Some have suggested that HUD be abolished altogether. But this would be a complete abdication of the Federal role in housing and community development, and would simply throw the problems in the laps of the non-Federal participants who cannot succeed alone. Others have suggested that HUD be dismantled piece-by-piece with its responsibilities parceled out to various other Federal agencies. But this would abandon the single-agency approach, ultimately diluting effectiveness and blurring accountability. Either way, housing and cities would be the losers and millions of Americans, often those in greatest need, would suffer.

Elimination vs. Reform

Eliminating HUD would not necessarily save money, Federal or otherwise. For example, the Department now serves about 4.7 million poor and elderly households through its assisted housing programs. The millions of people in these households will still be with us even if HUD is eliminated. The buildings in which they live will still remain. The burden will simply be shifted onto the shoulders of States and localities that are already fiscally hard pressed. At a time when we are trying to relieve localities and States of unfunded mandates, we should not be piling new burdens upon them.

Dismantling HUD would not reform Federal programs or policies which most agree need restructuring.

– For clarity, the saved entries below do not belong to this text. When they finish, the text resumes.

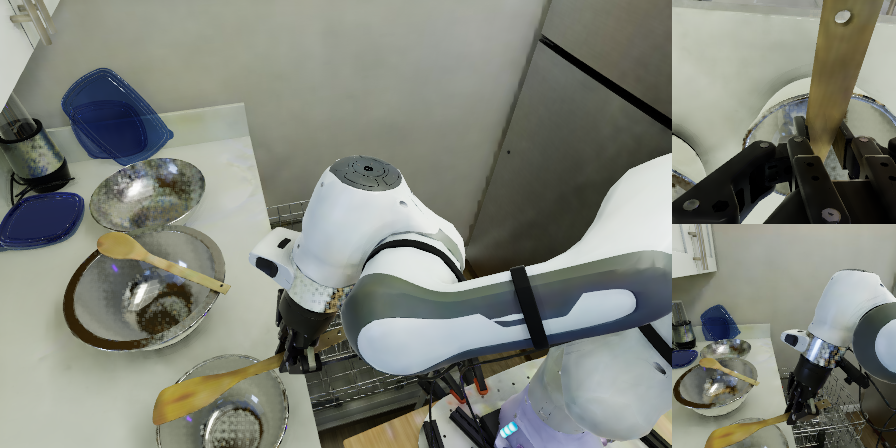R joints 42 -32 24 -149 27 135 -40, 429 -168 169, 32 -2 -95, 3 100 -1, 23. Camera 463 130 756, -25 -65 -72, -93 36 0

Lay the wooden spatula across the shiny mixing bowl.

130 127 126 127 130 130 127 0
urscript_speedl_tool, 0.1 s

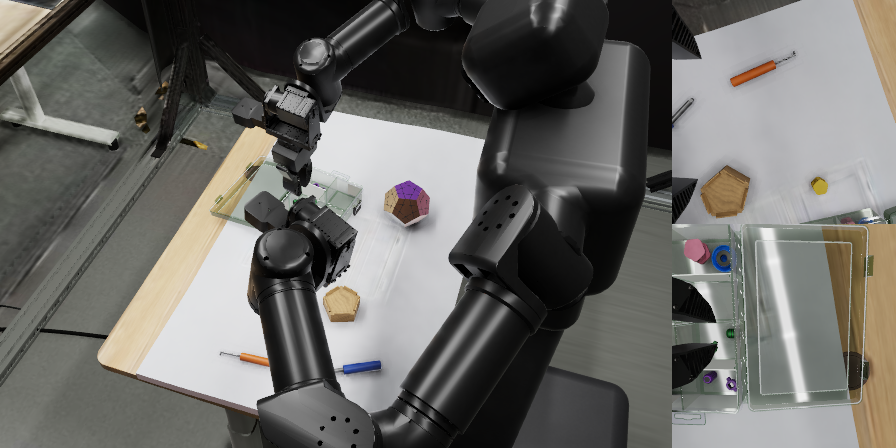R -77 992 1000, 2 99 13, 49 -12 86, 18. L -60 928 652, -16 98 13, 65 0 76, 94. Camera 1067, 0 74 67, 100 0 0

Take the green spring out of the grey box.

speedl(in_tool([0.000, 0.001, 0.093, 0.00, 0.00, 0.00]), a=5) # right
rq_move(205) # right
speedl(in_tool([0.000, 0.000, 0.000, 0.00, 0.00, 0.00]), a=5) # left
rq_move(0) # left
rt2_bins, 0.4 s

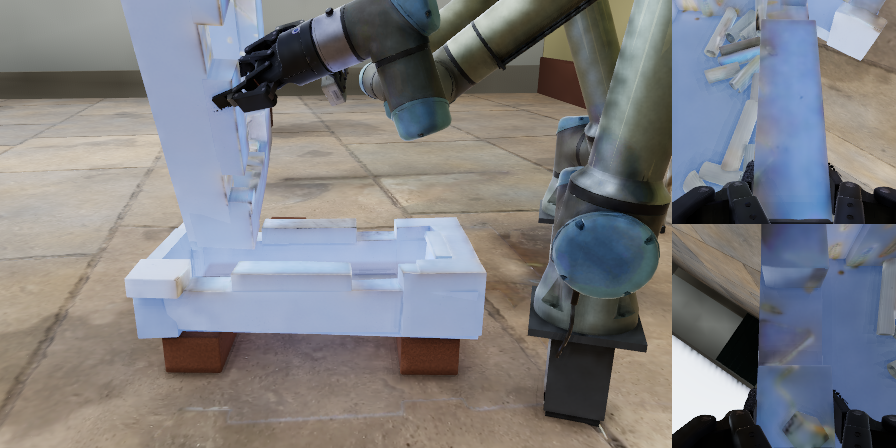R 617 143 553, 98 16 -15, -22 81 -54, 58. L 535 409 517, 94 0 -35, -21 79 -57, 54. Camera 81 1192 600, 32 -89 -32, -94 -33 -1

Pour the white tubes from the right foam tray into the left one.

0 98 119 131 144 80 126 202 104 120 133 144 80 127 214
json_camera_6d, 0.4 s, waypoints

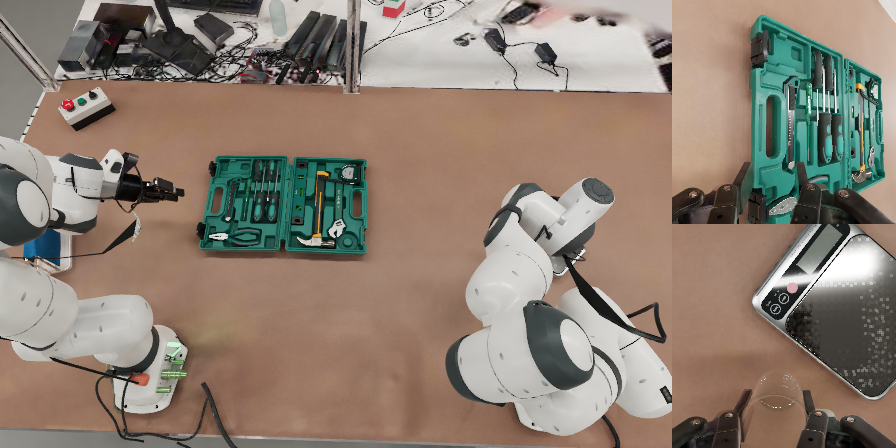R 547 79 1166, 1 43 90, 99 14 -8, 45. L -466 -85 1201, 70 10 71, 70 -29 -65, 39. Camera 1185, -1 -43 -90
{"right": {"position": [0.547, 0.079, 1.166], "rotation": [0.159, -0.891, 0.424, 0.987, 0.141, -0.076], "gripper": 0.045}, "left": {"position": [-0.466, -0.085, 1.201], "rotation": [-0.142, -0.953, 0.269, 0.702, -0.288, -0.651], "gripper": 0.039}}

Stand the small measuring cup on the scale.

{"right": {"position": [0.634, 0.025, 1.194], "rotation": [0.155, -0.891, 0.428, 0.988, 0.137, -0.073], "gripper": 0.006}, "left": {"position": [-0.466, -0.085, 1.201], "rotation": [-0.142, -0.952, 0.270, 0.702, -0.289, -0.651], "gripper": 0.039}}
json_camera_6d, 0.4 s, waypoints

Responsibilities would be spun off to disparate Federal agencies with little experience or familiarity with housing and urban issues. This approach would hide the problems under other Federal umbrellas and stymie reform and real change at the community level where it counts most.

A bold restructuring strategy has been put forth in the Administration's Reinvention Blueprint. Consolidation of programs, devolution of responsibility to localities and States, and the creation of entrepreneurial organizations will change the way does business. Significant downsizing and streamlining is anticipated, reducing HUD's current work force of 12,000 today to fewer than 7,500 employees, and shrinking the field structure from 80 offices to roughly 60.

HUD must change with the times. But its mission endures, and the problems it addresses persist. The times call for HUD's reform, not its elimination.